Поминаем практически молча. Земля пухом, особенно такая, как сегодня – что ещё можно сказать?.. Но хмель и благодать хорошо-отапливаемого помещения начинают потихоньку развязывать, размораживать языки участников застолья.
— Оно, конешна, жаль, племяшик, што не в одной с отцом оградке-т мамка твоя: закрыли стАро кладбишше дак, вОна как, – рассуждает дядь-Вадик, возложив свою тяжёлую ладонь на моё плечо, – А и тойть правда, гля, на новом-то на кладбишше нАшеных тож, ого, хватАт: вперворядь сестрица еёная, хозяюшка моя дорогА Алён-Паллна, царство ей небесно. Любили ж они друга дружку-то, сестрицы, ноо! ей-богу как любили-т... Потом, эт, Михайлов сын старшОй – помнишь чё его, нет, Эдька? Ага, два года-йть ужо буйт весной, как он приставилси: сердцем маялси дак. Да, Она, сват мой, отец Витькин – тож там. Твоёй мамке-т довелось его знавать, хоть и недолго. В опчим, не дОлжно ей быть тАмо одинокой-т, не переживай! Нас-ыть тута, считай, полдерёвни – не однЕм, дак другим боком рОдные. Мы ж и сами-т, гля, не в соседней облысти, чай, проживам: придём инораз, травку-т выщипам, веночки поправим-да.
— Весной, потеплЕ как станет, я, он, оградку поставлю, памятник настояшший-да, – вступает в разговор Петька-петушок, и Томка спешит добавить деловито:
— Денег с её пенсии поди-ко хватит, думаю. Жила-т она, чё, скромно дак.
— Если хватать не будет, ребята, так вы мне дайте знать – я сразу вышлю…
Фраза моя звучит словно на иностранном, а то и вовсе инопланетном языке. Дико звучит, неуместно. Томка непонимающе хлопает глазами, в то время как мужики просто игнорируют опрометчиво произнесённые слова: «Ай, да мало ль как у них там в лукоморье ихнем принято… а у нас тута свои порядки».
Салаты тем временем обновляются и подносится горячее – увесистый ломоть отборного бифштекса поверх толчёной картошечки; всё дымит и благоухает. Всё дышит продолжающейся жизнью.
— А своячок мой дорогой-т, папка твой, – продолжает развивать тему дядь-Вадик, заметно захмелевши, – он дак, вОна, с тёшшею своёй любимой рядышком покоится, ноо! Сходи-к на его могилку-т, Эдька, буйт время, окрОпь изголовье-т ему стопочкой. Любил он, грешный…
— Алён-Паллна наша всё хотела место это для себя-т приберечь, – Женька присоединяется, – Никто ж не думал, не гадал, ваа, што так скоро оно востребовацца. А у ей-ть ишшо и рак в то время не нАшли дак, совсем здоровою-т была, ага.

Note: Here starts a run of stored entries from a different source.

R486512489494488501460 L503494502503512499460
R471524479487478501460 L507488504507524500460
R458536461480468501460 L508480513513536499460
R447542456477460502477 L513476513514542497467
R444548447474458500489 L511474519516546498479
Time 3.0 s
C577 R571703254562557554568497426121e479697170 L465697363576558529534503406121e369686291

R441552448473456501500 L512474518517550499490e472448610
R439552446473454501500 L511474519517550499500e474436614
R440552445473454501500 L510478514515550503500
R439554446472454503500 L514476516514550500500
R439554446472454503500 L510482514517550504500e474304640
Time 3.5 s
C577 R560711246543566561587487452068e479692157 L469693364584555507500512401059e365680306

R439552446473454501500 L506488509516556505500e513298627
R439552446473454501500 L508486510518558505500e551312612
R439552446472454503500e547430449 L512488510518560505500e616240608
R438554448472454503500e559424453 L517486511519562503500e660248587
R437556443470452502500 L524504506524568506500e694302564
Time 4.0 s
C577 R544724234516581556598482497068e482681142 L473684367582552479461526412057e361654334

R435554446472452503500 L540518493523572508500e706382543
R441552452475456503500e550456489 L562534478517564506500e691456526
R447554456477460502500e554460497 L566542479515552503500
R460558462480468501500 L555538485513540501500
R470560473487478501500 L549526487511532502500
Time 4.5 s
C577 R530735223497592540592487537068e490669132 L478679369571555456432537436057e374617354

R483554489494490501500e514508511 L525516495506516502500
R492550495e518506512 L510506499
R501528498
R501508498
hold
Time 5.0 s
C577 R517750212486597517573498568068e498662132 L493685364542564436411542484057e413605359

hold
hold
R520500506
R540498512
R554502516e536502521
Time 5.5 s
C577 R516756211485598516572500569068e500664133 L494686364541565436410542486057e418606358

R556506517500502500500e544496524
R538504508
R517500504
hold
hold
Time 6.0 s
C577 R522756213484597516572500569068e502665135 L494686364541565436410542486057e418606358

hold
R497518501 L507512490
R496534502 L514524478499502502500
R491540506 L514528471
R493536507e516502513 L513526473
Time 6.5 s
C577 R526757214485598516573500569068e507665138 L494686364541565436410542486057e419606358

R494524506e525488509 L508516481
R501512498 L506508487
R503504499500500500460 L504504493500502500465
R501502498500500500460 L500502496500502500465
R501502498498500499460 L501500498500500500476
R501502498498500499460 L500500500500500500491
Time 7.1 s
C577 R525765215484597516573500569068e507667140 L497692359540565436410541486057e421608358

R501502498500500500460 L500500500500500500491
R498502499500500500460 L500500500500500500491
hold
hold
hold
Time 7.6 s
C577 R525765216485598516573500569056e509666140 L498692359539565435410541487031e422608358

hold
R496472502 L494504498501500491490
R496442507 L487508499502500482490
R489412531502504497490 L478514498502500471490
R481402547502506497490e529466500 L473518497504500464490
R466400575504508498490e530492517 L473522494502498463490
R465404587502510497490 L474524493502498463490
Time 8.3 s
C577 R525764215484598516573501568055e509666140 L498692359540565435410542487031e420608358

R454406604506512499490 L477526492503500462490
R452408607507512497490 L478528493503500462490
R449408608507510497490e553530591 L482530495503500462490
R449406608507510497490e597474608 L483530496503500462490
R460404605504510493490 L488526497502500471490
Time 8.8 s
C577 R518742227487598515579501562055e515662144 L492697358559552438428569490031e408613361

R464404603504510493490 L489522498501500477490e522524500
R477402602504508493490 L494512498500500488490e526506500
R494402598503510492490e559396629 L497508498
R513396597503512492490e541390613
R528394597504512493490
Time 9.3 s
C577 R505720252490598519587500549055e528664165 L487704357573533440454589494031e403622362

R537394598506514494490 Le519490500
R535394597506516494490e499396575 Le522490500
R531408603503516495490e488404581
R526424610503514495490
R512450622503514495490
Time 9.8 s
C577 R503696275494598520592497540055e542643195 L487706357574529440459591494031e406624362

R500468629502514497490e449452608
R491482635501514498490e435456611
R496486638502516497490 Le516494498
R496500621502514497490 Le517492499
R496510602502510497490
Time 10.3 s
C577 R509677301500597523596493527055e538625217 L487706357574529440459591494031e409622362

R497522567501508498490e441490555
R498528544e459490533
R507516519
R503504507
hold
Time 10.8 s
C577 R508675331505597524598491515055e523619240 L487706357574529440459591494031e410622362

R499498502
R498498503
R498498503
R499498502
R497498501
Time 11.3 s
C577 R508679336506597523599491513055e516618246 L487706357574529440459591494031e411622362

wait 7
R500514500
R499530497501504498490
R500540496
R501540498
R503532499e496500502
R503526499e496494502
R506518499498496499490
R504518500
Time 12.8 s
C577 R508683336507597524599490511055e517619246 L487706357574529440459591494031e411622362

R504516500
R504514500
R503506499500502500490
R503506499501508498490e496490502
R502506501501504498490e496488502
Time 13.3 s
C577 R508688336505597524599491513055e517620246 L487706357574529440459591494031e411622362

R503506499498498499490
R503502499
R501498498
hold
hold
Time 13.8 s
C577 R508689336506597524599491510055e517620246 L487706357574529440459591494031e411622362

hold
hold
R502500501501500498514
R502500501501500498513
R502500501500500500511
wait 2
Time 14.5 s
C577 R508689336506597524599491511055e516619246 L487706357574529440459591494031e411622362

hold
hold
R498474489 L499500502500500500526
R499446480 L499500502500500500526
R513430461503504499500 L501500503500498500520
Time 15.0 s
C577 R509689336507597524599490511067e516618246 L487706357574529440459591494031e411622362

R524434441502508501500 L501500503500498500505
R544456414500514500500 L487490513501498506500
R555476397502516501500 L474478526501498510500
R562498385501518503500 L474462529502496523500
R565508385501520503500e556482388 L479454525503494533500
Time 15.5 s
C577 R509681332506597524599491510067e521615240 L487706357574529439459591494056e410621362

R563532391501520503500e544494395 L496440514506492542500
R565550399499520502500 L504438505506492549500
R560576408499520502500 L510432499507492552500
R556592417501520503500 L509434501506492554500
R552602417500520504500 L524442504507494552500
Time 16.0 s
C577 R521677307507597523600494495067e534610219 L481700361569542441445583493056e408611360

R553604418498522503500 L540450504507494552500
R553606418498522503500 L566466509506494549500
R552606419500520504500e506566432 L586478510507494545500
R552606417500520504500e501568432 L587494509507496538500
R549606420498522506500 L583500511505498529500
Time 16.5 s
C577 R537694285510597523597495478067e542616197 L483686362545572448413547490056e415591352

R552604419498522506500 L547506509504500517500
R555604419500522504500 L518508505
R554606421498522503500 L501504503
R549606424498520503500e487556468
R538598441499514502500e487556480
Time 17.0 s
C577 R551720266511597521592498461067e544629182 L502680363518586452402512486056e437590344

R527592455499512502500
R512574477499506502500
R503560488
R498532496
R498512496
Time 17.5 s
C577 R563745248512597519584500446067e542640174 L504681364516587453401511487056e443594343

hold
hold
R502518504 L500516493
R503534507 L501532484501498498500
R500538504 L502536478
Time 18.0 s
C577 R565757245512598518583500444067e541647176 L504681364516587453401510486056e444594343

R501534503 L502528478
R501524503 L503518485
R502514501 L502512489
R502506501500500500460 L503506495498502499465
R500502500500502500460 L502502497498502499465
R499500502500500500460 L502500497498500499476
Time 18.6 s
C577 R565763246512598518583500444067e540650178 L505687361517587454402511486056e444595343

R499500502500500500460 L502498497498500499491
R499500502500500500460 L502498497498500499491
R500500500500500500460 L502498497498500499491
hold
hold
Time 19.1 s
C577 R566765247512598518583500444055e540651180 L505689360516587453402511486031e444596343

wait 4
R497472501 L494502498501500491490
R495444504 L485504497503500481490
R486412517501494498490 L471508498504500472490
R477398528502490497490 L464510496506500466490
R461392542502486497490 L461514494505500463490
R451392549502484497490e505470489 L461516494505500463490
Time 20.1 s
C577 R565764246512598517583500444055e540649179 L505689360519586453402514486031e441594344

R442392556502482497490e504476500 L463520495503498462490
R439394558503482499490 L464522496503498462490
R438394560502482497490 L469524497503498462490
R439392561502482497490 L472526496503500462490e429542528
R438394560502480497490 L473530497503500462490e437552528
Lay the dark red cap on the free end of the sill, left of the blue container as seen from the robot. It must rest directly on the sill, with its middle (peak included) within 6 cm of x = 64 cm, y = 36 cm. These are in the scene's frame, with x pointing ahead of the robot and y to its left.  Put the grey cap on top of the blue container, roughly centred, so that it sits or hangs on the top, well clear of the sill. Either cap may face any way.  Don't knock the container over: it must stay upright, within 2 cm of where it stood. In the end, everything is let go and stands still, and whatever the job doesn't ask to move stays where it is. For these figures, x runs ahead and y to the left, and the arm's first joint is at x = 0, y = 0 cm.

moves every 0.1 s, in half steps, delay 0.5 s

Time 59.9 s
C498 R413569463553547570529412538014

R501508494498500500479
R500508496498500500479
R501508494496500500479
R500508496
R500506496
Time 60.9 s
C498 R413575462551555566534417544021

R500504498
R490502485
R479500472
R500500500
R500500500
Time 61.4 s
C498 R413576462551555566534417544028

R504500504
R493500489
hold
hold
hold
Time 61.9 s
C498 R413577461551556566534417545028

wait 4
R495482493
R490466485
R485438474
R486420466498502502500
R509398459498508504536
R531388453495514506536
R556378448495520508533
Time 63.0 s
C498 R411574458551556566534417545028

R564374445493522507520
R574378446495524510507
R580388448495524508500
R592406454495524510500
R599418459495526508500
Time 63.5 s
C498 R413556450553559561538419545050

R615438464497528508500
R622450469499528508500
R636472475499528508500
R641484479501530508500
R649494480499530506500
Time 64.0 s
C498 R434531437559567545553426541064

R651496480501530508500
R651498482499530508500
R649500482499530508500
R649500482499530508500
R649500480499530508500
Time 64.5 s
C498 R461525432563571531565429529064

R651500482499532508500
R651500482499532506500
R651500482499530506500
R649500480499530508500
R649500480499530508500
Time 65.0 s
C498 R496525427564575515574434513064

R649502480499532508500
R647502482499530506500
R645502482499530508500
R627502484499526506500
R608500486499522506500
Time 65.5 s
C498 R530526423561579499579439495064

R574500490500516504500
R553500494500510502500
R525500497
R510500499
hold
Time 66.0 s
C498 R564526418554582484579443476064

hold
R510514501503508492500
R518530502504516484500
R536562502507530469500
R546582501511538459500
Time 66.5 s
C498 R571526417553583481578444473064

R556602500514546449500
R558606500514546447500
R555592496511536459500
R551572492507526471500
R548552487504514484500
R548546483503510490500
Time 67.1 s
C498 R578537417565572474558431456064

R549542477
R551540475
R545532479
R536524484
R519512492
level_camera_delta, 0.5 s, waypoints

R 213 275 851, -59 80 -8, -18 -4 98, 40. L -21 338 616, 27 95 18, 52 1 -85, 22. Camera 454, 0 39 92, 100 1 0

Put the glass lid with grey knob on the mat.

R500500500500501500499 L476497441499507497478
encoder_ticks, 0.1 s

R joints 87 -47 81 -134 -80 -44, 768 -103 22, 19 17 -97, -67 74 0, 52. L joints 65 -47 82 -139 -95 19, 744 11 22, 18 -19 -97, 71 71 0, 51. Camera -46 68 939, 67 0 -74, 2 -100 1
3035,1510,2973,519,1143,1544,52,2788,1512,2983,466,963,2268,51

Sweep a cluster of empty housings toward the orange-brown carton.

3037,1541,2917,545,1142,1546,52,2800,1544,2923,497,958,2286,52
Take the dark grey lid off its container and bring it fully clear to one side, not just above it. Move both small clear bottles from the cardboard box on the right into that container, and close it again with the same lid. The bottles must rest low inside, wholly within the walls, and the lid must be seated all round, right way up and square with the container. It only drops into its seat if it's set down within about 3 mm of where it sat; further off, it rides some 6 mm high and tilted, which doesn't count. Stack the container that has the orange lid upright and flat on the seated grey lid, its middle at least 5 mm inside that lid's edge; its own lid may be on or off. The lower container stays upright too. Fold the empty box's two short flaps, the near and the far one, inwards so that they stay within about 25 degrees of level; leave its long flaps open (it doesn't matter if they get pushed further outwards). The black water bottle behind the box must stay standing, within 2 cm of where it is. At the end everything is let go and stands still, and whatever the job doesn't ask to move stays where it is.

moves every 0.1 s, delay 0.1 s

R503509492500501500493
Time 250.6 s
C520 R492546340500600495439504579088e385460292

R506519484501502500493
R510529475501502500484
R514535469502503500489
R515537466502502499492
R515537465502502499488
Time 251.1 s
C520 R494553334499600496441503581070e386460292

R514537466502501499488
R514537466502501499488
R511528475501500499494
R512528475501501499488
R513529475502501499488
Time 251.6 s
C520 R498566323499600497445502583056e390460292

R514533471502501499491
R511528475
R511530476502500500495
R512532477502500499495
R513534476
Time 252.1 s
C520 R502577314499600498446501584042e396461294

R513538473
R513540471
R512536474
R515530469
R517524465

— Ак обязательно сходим, чё, – подхватывает Томка, – Эдьке всё одно-йть к матери в квартеру-т наведацца надо, забрать какИ вешши-да. СтАро кладбишше-т, он, вовсе там под боком. Рядышком ить она жила дак, кажен день, поди-ко, хаживала проведать мамку свою, мужа-да.
Упоминание предстоящего визита в дом, где жила мать, в очередной раз выводит меня из душевного равновесия, если о таковом вообще могла идти речь в моём состоянии – разве только в качестве подразумеваемого баланса между немой меланхолией и притуплённой депрессией. Словно некая безжалостная и неудержимая рука вновь зашевелилась во мне и пытается сгрести мои внутренности в свой могучий кулак, тянет за все жилы и выворачивает наизнанку.
Вопроса «идти или не идти», впрочем, для меня не возникает, как не возникало подобных сомнений за последние пару дней, в течение которых я не спрашивал себя, но знал – как тому быть суждено, так оно и будет. Иногда в жизни ты не можешь, просто не имеешь права отстраняться от определённых вещей, как бы ты того ни желал, какую бы неимоверную боль они тебе ни несли: встретить их лицом к лицу просто необходимо. Уйти от такой необходимости – значит пойти против своего естества.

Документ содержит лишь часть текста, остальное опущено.